Mad Miss Mimic by Sarah Henstra

Mad Miss Mimic by Sarah Henstra

Author:Sarah Henstra
Language: eng
Format: epub
Publisher: PRH Canada Young Readers


FOURTEEN

As the days passed into weeks, thoughts of the bombings and of opium-trade politics and of poor Hattie’s fate kept whirling round my head. I found that I could not keep my mind on ladies’ lunches and card games. I would open a novel and see only the smoke and dust rising in the opera gallery. I would hear Bertie laugh and think for a moment that it was young Will chased by Tom across the yard. Even when I was with Mr. Thornfax—when we walked in the park, when we dined with Christa and Daniel, when we danced at a ball, when we visited Parliament and he introduced me to some of his new friends there—part of my mind was always preoccupied by fear of the Black Glove. At night I woke again and again with dreams of people falling to their deaths. To ease my nerves I would lie in my bed and imagine the tinkling of a music box, the delicate tapping of crystal birds.

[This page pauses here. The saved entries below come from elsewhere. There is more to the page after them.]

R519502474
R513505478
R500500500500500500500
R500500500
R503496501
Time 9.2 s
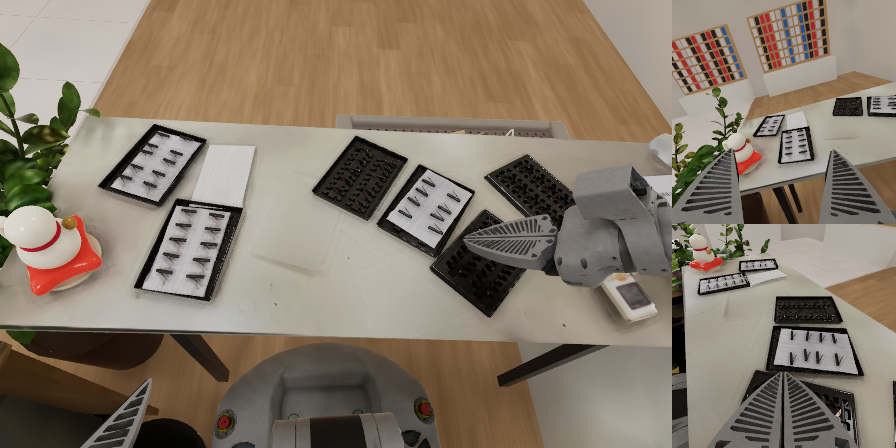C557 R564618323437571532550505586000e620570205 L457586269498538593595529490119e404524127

One afternoon in late April, nearly three weeks after Lord Rosbury’s funeral, I screwed up my courage and crossed the plum court. My breath came shorter as I approached Daniel’s surgery, and I hesitated at the door. Partly it was the still-raw memory of poor Hattie lying on the tiles just inside. But I had other memories of doctors’ offices—no less harrowing for being older than the recollection of Hattie’s death. Sterile, comfortless rooms where I waited and tried not to look at the walls with their frightening diagrams of cross-sectioned larynxes, of incisions to the tongue, of metal bracers suspended across the roof of the mouth and soldered to the teeth. One of my most frequent and lasting nightmares stemmed from the memory of standing against such a wall in such an office—as though I were just another illustration!—as Mr. Brinsmead, Surgical and Mechanical Dentist, pressed a wooden utensil into the back of my throat whilst I wept and struggled to say the alphabet around its intrusion. On that occasion Mimic had had enough. Spitting out the instrument I’d shrieked and cursed and hurled at the poor man every vile word Mimic had absorbed a few weeks before when I saw a horse-thief arrested in Holybourne village.

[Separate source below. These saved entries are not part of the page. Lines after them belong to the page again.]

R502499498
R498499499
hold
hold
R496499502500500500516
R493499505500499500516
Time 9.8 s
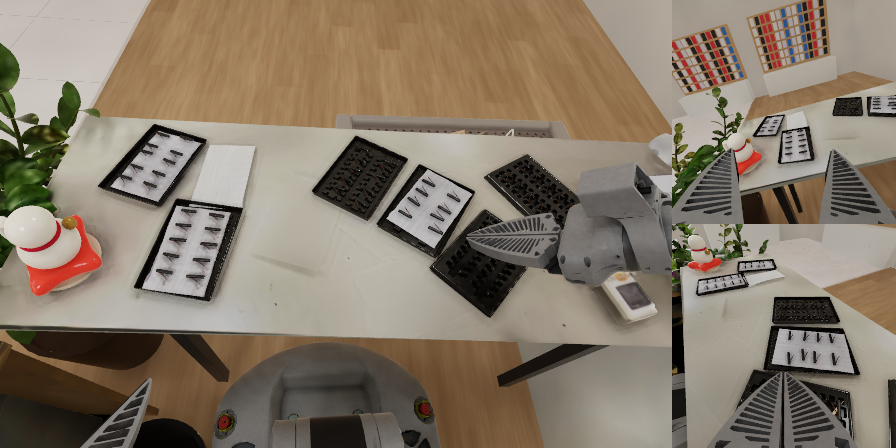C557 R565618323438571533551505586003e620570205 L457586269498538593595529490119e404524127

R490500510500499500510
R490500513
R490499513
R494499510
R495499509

Today I was planning to ask my brother-in-law about the exact nature of Tom Rampling’s misdeeds and why Mr. Thornfax might be taking such an interest in his skills. But it was not the doctor I saw when I stepped into the surgery. It was the girl from the Seven Dials alley, reclining on a pallet under a calico blanket.

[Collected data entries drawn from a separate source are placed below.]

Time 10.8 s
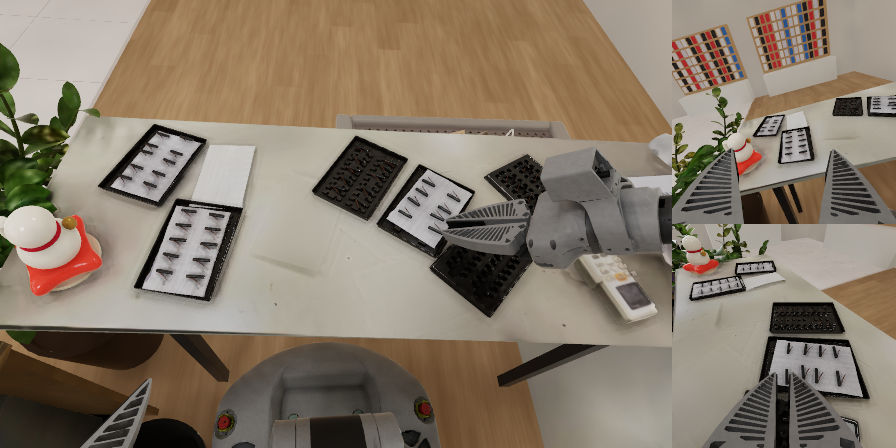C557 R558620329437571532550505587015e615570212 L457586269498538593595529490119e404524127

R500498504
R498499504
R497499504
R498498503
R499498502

“I’m s-sorry,” I stammered. Half expecting Mr. Sears and his stick, I turned to flee.

“Miss Somerville, stay!” she said. A naked arm was thrust at me, and she nearly tumbled from the bed.

I closed the door and stood with my back against it. “Daisy, isn’t it?”

“Yes, mum.”

“What are you d-doing here?”

“Resting, mum. Doctor’s orders.”

“Are you a”—patient stopped my tongue—“is Dr. D-Dewhurst t-treating you?”

Daisy sighed, nodded, and let her head loll back on the pillow as if to demonstrate how in need of treatment she was.